Козленок улыбнулся, смежил веки и заснул, его дыхание было чересчур хриплым для такой крохотной груди. Я сидел и размышлял обо всем в одиночестве, а побратимы снова расселись по скамьям и принялись грести…
Прочь от Валанта — и от Старкада и меча, который мы искали, хотя я знал, что он последует за нами, и допустил ошибку, сказав об этом, когда Радослав заявил, что Старкад не ведает, куда мы держим путь.
Я сказал и остальным, ощущая во рту горький привкус гривны ярла и слыша, будто наяву, смешок Эйнара.
— Он знает, — решительно сказал я, — потому что я поделился с Аринбьорном.
Глаза Радослава слегка расширились, потом он задумчиво кивнул. Я понял, что славянин сделал новую мысленную зарубку: Аринбьорн остался командовать «Волчком», и я поведал ему свой замысел на случай, если море нас разлучит.
Теперь Старкад заставит Аринбьорна рассказать все, что тот знает, и я не сомневался, что он сохранит добытые сведения при себе. Старкад приплыл с востока, значит, он, должно быть, проделал весь путь до Яффы, серкландской гавани, где чаще всего пристают Христовы паломники, идущие в Йорсалир; и он узнал, что я его обманул, ибо служитель Христа вроде Мартина не мог проскользнуть там незамеченным. Теперь он наверняка хочет освежевать меня заживо и добиться ответа, который, как он думал, есть у Орма Убийцы Медведя, — где Мартин.
В плеске воды под веслами я различил смех Эйнара и, чтобы прогнать эти омерзительные грезы, занял место на скамье: тяжелое весло быстро истребило все посторонние мысли. Сменяя друг друга, мы гребли полдня, а затем ветер подул с нужной стороны, — как раз когда я почувствовал, что едва могу разогнуться.

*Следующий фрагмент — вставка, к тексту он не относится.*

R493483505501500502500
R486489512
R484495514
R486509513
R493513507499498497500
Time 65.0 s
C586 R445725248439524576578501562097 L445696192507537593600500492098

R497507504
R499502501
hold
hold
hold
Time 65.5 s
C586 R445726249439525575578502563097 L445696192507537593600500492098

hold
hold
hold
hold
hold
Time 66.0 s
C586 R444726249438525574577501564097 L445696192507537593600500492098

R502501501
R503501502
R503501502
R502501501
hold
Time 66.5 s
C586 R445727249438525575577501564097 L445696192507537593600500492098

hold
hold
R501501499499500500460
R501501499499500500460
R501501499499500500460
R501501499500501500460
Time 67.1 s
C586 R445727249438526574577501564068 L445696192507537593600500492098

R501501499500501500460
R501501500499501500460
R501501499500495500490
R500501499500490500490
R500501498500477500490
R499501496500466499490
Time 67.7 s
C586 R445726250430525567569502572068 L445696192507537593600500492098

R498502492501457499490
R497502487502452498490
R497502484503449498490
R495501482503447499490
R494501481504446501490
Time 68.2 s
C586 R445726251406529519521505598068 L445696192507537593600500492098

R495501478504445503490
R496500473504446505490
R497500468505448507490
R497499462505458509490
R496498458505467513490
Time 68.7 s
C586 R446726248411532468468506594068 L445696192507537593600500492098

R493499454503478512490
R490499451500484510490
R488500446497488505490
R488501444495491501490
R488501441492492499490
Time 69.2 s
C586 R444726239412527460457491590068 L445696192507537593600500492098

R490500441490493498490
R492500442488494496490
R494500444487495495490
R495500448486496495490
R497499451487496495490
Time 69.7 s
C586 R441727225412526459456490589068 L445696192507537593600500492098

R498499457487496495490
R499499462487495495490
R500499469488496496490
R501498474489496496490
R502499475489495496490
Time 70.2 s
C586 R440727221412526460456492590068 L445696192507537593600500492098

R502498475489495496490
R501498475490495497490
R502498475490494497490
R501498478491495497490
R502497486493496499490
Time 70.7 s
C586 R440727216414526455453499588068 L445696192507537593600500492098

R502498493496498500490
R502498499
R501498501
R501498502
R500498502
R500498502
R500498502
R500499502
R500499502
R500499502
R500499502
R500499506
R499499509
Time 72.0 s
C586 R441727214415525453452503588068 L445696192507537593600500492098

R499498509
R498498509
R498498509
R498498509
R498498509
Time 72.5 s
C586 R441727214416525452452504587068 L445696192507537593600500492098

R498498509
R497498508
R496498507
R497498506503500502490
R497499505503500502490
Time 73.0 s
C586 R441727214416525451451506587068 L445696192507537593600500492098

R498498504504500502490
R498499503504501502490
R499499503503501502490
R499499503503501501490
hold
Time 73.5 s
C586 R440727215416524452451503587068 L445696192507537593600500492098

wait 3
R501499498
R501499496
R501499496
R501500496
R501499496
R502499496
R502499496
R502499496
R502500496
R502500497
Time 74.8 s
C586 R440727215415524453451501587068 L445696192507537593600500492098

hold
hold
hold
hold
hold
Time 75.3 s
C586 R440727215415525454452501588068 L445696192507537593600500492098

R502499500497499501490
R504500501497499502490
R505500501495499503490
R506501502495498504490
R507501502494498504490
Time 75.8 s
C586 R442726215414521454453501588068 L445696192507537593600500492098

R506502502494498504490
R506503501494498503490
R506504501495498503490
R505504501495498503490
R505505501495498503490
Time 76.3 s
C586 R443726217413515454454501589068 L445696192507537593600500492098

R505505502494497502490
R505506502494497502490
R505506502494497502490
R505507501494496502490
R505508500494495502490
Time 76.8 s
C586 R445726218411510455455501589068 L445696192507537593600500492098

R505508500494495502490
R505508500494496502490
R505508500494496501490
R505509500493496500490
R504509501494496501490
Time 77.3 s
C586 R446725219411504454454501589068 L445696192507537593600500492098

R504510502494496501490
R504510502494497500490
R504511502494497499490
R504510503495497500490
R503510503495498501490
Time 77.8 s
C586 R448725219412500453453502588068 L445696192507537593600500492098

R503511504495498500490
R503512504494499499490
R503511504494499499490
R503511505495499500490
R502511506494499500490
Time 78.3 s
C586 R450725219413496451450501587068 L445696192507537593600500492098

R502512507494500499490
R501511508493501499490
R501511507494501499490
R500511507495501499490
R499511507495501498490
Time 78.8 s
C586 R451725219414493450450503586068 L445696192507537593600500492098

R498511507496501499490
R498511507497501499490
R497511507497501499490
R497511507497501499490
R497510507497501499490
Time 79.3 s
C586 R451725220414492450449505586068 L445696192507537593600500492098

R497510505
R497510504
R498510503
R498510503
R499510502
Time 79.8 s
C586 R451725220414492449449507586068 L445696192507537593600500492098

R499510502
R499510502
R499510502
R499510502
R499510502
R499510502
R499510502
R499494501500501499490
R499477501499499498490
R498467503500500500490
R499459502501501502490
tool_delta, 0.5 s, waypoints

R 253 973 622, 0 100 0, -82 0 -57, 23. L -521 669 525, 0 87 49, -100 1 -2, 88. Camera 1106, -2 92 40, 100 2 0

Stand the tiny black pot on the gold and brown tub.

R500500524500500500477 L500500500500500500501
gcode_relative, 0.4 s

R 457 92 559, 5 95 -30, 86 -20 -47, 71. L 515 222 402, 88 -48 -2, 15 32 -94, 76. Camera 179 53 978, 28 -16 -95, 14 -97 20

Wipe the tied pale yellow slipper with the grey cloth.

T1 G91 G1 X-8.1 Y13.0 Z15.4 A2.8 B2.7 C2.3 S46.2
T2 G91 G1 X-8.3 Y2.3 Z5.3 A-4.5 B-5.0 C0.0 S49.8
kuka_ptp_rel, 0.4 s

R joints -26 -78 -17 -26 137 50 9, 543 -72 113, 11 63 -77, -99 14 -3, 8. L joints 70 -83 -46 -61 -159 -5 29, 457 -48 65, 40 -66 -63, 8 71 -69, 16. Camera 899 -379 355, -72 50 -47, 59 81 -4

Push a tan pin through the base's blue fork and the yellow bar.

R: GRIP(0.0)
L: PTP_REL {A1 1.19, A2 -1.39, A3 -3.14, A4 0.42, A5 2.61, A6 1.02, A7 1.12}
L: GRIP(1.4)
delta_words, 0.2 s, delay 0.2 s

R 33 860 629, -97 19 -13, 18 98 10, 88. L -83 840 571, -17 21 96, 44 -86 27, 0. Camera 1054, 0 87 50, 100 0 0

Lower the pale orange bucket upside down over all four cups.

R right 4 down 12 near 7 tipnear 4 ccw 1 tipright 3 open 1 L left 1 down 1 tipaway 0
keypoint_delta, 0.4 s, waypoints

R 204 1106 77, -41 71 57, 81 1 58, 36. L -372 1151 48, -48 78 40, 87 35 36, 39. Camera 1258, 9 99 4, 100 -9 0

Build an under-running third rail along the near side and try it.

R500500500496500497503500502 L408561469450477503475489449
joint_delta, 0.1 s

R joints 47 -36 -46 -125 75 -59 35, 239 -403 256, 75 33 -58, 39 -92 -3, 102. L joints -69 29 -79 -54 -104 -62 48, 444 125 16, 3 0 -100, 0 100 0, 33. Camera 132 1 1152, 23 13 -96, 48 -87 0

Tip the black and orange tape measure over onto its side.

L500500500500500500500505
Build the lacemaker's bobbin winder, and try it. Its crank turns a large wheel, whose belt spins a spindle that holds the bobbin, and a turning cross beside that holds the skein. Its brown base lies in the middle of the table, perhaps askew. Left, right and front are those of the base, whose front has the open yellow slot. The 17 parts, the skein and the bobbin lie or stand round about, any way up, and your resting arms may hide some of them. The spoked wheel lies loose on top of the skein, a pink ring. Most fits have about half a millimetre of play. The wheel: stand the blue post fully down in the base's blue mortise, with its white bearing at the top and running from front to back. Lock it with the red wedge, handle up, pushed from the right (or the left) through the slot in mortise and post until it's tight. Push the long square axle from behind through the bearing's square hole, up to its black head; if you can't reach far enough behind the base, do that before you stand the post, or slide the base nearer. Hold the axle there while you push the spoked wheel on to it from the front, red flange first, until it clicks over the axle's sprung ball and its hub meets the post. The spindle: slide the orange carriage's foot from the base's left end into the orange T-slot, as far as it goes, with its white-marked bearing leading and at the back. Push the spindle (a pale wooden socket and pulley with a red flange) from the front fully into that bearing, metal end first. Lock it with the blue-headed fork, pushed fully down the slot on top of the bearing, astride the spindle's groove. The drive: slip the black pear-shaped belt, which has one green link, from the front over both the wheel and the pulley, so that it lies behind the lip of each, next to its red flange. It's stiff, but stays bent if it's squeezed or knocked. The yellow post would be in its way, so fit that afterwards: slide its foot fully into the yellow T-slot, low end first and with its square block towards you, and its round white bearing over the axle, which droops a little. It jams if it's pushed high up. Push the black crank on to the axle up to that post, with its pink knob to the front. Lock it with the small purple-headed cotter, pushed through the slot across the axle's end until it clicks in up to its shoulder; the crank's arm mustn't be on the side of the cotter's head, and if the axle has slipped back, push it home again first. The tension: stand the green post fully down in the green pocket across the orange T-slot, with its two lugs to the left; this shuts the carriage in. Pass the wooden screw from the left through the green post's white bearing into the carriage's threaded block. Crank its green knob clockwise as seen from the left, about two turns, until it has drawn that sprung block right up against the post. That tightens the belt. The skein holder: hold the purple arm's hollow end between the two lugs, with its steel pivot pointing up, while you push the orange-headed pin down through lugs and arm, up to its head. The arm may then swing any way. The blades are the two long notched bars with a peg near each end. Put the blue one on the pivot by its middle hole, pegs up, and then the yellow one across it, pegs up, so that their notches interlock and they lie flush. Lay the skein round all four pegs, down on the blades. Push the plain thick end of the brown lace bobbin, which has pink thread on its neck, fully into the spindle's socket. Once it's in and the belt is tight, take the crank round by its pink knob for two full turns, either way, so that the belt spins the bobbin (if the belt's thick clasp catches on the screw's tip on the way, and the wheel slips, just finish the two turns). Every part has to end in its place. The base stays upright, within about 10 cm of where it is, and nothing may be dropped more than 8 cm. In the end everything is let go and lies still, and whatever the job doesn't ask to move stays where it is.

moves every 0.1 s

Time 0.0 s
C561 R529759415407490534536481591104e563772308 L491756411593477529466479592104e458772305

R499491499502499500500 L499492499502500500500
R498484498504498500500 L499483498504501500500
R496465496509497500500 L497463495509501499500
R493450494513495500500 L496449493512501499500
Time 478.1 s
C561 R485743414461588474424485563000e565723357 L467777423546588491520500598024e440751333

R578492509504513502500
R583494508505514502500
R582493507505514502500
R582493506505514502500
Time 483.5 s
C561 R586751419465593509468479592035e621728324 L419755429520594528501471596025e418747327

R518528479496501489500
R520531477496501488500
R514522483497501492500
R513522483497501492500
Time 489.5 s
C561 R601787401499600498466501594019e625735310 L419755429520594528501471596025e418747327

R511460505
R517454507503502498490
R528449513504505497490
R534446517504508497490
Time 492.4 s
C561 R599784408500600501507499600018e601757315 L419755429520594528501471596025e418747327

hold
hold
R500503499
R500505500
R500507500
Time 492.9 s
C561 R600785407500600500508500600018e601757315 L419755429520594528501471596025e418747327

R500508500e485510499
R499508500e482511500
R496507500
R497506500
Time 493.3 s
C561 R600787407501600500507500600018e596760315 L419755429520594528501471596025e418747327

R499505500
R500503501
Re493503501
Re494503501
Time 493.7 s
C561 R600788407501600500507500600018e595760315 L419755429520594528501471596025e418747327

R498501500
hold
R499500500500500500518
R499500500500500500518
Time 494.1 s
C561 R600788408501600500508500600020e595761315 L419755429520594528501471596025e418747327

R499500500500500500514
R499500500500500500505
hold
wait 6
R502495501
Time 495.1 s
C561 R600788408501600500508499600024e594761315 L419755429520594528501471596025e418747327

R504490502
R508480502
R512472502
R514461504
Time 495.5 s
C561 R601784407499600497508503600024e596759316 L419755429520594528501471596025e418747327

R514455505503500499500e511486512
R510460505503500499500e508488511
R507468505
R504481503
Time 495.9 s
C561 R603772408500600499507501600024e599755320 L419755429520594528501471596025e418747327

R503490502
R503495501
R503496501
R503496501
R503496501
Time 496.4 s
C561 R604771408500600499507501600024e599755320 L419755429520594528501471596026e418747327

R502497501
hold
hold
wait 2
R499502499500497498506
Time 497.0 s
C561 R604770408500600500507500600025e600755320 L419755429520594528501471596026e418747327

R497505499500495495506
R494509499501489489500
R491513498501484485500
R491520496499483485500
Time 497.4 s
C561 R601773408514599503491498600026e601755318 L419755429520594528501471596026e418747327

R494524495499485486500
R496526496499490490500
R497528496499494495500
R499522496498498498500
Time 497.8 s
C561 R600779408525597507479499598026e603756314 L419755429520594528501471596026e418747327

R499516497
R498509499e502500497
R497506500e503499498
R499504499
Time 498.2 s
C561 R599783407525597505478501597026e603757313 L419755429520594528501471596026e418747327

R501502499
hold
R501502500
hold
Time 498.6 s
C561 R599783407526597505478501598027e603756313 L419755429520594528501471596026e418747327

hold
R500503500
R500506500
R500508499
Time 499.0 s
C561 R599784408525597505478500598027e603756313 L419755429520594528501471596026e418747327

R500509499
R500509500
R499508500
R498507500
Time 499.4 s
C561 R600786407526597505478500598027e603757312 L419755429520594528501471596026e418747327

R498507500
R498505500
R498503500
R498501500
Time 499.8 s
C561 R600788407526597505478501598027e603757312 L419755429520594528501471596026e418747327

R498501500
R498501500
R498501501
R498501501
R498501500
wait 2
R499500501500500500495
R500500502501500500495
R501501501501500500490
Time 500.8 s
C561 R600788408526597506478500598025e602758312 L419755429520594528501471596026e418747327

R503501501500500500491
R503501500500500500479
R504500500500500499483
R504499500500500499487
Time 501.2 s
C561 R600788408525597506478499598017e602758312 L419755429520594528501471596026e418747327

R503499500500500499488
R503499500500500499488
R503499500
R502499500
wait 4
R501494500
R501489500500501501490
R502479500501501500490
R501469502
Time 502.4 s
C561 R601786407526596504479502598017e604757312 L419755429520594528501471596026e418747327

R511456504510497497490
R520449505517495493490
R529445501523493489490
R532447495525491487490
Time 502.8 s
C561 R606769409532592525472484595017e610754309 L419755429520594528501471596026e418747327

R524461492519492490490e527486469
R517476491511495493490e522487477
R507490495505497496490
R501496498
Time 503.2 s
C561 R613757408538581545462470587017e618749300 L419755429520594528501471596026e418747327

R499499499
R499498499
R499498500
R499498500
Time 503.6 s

Когда другой занял мое место, я кое-как встал и отправился в дозор на нос, натянув кольчугу, которую забрал как свою долю на Патмосе. Она подошла. Моя старая кольчуга, которую я продал, чтобы мы могли пересечь Море Тьмы и попасть в Миклагард, сейчас была бы тесна в развернувшихся плечах, хоть и выковали ее на взрослого в Стратклайде. На мгновение мне привиделись капли дождя в мертвых глазах юнца, которого я убил в том краю.
Целую жизнь назад.
Наконец, после долгого ожидания, Сигват крикнул, что видит землю, а вскоре показался и какой-то корабль. Когда я подошел к нему, выяснилось, что корабль не один, и все забеспокоились и принялись высматривать чужаков.
— Греческие корабли, — сказал Сигват, тыча пальцем; ну да, с этими здоровенными витыми кормами никто не ошибется. Три корабля. Потом четыре. За ними просматривалась суша, поднимался в небо дым, и Гизур, хмурясь и заслоняя глаза ладонью, покачал головой.